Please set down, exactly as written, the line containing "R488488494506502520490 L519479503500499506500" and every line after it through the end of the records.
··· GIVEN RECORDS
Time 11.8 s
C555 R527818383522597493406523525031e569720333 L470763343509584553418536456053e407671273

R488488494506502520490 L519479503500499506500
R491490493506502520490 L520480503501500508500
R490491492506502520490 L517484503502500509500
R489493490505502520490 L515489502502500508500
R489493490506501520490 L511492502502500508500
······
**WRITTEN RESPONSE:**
R488488494506502520490 L519479503500499506500
R491490493506502520490 L520480503501500508500
R490491492506502520490 L517484503502500509500
R489493490505502520490 L515489502502500508500
R489493490506501520490 L511492502502500508500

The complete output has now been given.